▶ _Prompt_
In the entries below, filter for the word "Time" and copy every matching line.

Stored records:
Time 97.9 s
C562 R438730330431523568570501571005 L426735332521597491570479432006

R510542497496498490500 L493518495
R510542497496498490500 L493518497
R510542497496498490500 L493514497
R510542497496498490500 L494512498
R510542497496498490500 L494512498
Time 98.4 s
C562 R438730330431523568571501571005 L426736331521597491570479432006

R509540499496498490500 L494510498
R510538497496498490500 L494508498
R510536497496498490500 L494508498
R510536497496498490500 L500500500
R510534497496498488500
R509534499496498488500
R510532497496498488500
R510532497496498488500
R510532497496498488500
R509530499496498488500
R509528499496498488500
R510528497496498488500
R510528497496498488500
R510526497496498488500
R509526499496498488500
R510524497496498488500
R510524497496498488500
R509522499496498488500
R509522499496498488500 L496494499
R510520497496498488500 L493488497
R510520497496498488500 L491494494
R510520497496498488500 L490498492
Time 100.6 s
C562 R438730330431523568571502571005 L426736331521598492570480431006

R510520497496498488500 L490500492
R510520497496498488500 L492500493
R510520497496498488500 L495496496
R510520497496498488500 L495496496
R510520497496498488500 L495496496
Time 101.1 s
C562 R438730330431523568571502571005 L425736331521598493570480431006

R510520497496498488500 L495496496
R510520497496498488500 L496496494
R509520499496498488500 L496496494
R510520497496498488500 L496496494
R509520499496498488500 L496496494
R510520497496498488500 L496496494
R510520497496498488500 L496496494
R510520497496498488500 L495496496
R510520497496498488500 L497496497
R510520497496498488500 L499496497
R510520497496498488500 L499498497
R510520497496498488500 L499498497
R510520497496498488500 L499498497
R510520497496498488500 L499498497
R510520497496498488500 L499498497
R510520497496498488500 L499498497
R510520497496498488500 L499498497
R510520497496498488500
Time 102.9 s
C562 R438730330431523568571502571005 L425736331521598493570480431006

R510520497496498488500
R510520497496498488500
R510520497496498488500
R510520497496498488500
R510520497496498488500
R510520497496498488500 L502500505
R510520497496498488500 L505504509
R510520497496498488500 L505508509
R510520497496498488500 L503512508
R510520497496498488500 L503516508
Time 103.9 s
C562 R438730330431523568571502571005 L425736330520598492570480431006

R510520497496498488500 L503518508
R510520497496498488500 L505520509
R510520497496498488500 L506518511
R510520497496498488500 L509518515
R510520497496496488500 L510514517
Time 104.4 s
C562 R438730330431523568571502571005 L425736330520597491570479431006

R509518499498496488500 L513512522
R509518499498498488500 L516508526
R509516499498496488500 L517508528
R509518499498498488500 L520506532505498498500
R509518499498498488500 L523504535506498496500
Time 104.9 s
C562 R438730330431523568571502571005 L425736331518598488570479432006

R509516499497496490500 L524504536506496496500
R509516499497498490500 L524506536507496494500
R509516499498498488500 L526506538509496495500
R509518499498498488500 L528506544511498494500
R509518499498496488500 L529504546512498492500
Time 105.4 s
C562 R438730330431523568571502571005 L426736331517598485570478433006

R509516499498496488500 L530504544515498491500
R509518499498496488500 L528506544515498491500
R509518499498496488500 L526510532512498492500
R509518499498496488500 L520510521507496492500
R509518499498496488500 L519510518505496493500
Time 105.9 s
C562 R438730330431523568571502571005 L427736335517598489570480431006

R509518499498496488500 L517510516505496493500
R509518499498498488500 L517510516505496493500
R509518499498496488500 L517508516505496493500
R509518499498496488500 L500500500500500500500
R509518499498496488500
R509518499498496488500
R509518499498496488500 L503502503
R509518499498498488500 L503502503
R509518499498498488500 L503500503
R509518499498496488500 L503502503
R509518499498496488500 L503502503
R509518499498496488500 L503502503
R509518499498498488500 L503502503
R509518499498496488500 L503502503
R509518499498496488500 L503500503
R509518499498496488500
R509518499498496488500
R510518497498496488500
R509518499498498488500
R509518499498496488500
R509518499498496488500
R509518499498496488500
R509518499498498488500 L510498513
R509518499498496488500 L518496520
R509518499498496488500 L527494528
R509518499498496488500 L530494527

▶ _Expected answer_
Time 97.9 s
Time 98.4 s
Time 100.6 s
Time 101.1 s
Time 102.9 s
Time 103.9 s
Time 104.4 s
Time 104.9 s
Time 105.4 s
Time 105.9 s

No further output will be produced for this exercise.